FORMER Minehead police inspector Keith Bridges will not spend Christmas behind bars after escaping an immediate jail sentence for his part in a car crash which killed four people - including his wife and stepdaughter.

Bridges, the driver of the overloaded vehicle who was drunk and travelling too fast, was given a two-year suspended prison sentence, banned from driving for two years and fined just £180 by a French court for manslaughter, drink-driving and speeding offences.

The 52-year-old, whose automatic 4x4 Cherokee jeep crashed with a total of eight people inside, appeared before a panel of judges at the Tribunal de Grande Instance in Bergerac on Tuesday.

He was said to have shown no emotion as the sentence was handed down.

The horrific accident in June 2006 just 100 metres or so from the Bridges' family home in Berbiguieres in the Dordogne region claimed the lives of Julie-Ann Bridges, her ten-year-old daughter Bethany Lowe, friend Andrew Dyer and his daughter Gabriella, also ten.

Mr Dyer's parents Noel and Mary, who live in Bridgwater, slammed the punishment given to Bridges and said they were very upset by its leniency.

"I wanted justice but this is not justice,"said Mr Dyer. "I thought the British justice system was bad enough but this is ten times worse.

"I don't know what the French court was thinking - it's beyond comprehension."

Mrs Dyer added: "I think it's disgusting. We both thought he deserved a lot more than that.

"Four lives were lost for no reason.

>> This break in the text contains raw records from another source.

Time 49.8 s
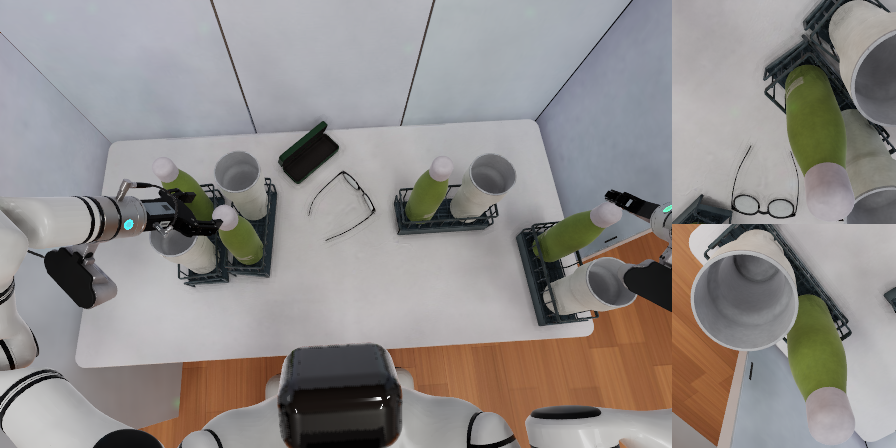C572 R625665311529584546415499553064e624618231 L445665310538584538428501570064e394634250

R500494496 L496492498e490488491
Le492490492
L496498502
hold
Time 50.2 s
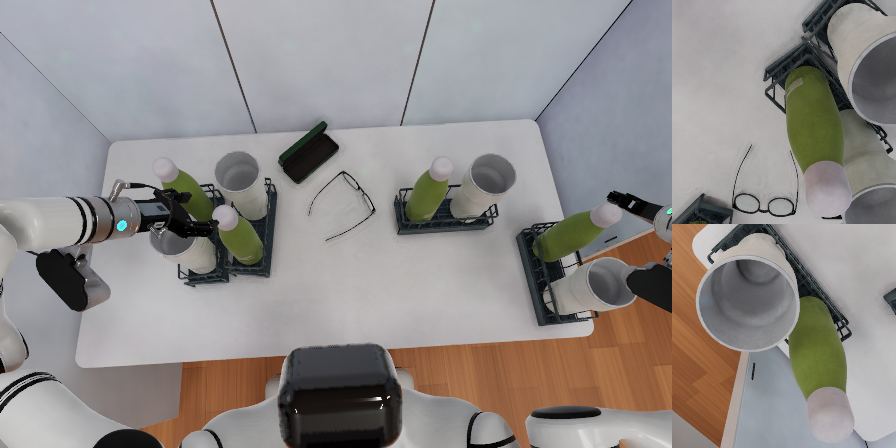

He shouldn't have driven that car and as a police officer, he should have been more responsible - I can't get over that."

Andrew Dyer's wife Tracey was seriously injured in the crash but survived along with the couple's other children, Charlotte, then seven, and Keiran, four.

But she has always supported Bridges - who escaped with a broken leg and a hand injury - and after the sentencing said he would live with what had happened for the rest of his life.

"No prison sentence would have made any difference," she said.

She told a jury at an inquest in Taunton in November that she never questioned his ability to drive on the night of the accident and still did not question it.

However, the jury concluded that the accident would not have happened if Bridges had not attempted to negotiate a bend at excessive speed with his judgement "moderately" impaired by alcohol.

The inquest heard that only five of the eight people in the vehicle were wearing seatbelts - the two ten-year-olds were in the boot and Keiran was on Mrs Bridges' lap.

Bridges was also three times over the French drink-drive limit and almost twice the legal limit allowed in Britain.

He was said to have been travelling at around 62mph - some 20 miles above what was considered a safe speed.

Bridges had moved to France with his wife and stepdaughter ten months before the accident after retiring from a 30-year career with the Avon and Somerset force.

Long-standing friends the Dyers had been holidaying with them and both families had spent the evening of the crash at the home of Tony and Jenny Fuller, neighbours in the tight knit English community in the Berbiguieres area.

Mr Fuller had made cocktails using a bottle of spirits and between three and four bottles of wine had also been drunk, while his son and Mrs Bridges had shared 22 small bottles of French beer.

The hearing also heard that when the question of who should drive home arose, Bethany and Gabriella offered, saying one would steer and the other would press the pedals.

At the sentencing hearing in France this week, prosecutor Jean-Luc Gadaud said of Bridges: "This was the act of a man who shouldn't have done what he did."

At a short trial three weeks ago, when Bridges first appeared to face the charges against him, he said his thoughts were always with his family and friends who were killed when he lost control of his vehicle and crashed into trees.

He told the court that in hindsight there may have been something he could have done to avoid the crash.

"Every day I try and find out what happened on that night," he said.

"My thoughts are always with my family and friends who have had to suffer as a result of mthis."

Bridges maintained that a defect in the design of the jeep's overdrive system caused the excessive speed of the vehicle.

But investigations by French police failed to find any mechanical faults, while a review of the evidence carried out for West Somerset coroner Michael Rose by a senior collision investigator with the Avon and Somerset police concluded the accident was caused by driver error.

l Bridges was the Minehead-based sector inspector for the last four years of his service but had also been a sergeant in Williton from 1986 to 1988.

He had lived with Julie-Ann, his second wife, and Bethany in Bicknoller and Williton, and Bethany was a former pupil at St Peter's First School and Buckland School in Watchet.